Non c’è mai stato un vero passaggio di consegne, una definizione dei miei compiti, un lavoro vero; c’erano altri che erano competenti di queste faccende, io ero lì per essere gentile e flessibile e salutare.

Per 2 anni e mezzo mi sono sentita inutile, trasparente e, ovviamente, incapace. Davo per scontato che se erano tutti così gentili e grati della mia presenza, il problema dovevo essere per forza io e non qualche fattore discriminatorio strutturale. Sono arrivata a dubitare seriamente delle mie competenze e della mia professionalità, a pensare che il lavoro era buono, ottimo, ed ero io a non essere abbastanza “proattiva” e ad ambire a posizioni o responsabilità che non mi si confacevano.

La mia mancanza di autostima e il mio senso di inutilità erano così grandi che quasi ho smesso di cercare lavoro: non avevo più il coraggio di mandare curricula, perché non mi ritenevo abbastanza capace, formata, o intelligente per ambire ad altro se non a questa mansione di receptionist infiocchettato di termini inglesi e scadenze. Parlo 3 lingue, ho 3 lauree -di cui una presa all’estero e un master in management e ingegneria gestionale preso all’università più prestigiosa d’Italia-, a 27 anni amministravo un’azienda con un fatturato da 25 milioni di euro, ho studiato management e impresa in Cina e ci ho pure vissuto… però non ero mai abbastanza e, con loro, me ne stavo convincendo anche io.

Quasi non l’ho mandato quell’ultimo curriculum che mi ha fatto trovare un lavoro nuovo e, finalmente, cambiare la traiettoria della mia carriera.

Emma Clit, l’artista diventata famosa per il fumetto/pamphlet sulla “charge mentale”, il carico mentale demandato quotidianamente alle donne, è uscita nel 2020 con un nuovo lavoro dove ci spiega che cos’è il “sessismo benevolo”.

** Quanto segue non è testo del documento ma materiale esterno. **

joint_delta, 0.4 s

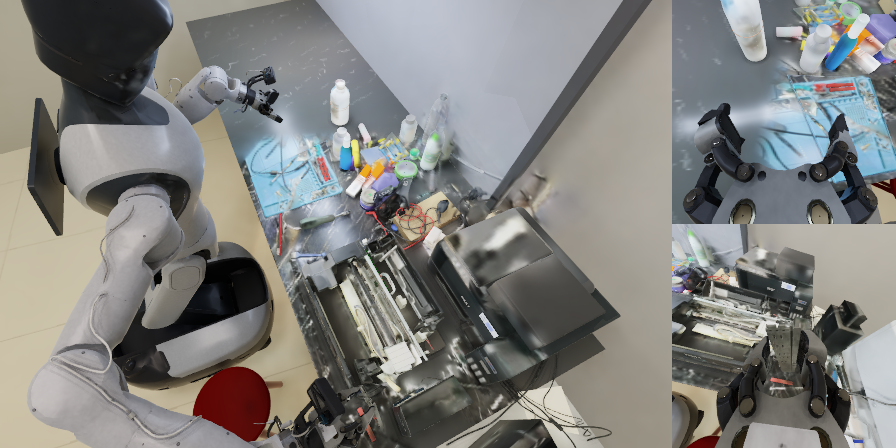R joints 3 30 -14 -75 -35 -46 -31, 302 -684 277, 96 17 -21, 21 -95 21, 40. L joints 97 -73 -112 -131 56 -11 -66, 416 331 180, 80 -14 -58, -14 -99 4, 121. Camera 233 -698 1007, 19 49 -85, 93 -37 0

Leggere il suo nuovo lavoro è stato un fulmine a ciel sereno: improvvisamente molte dinamiche che avevo subìto passivamente hanno acquistato un significato sistemico, sono diventate esperienza collettiva del genere femminile e non solo mie. Quando l’ho condiviso con altre donne, molte mi hanno confidato la stessa cosa: ecco una chiave di lettura per spiegare fenomeni che viviamo quotidianamente, finalmente ci siamo rese conto che, ancora una volta, il problema non siamo noi. Non è colpa nostra, o del nostro bel faccino, o della nostra intrinseca incapacità di essere brave come i nostri colleghi maschi!

Per sessismo benevolo si intende la tendenza da parte degli uomini di “trattare le donne come creature fragili da difendere ad ogni costo”. Nel sessismo benevolo si tende ad esaltare e lodare la donna per la sua intrinseca predisposizione e superiorità nell’esprimere tratti caratteriali e doti più femminili e delicate, rifacendosi a quell’immaginario di genere che rinchiude le femmine nei ruoli della donna-angelo, la donna-madre e la donna-massaia o curatrice. Il termine, come spiega Emma, è stato coniato nel 1996 dagli psicologi Susan Fiske e Peter Glick.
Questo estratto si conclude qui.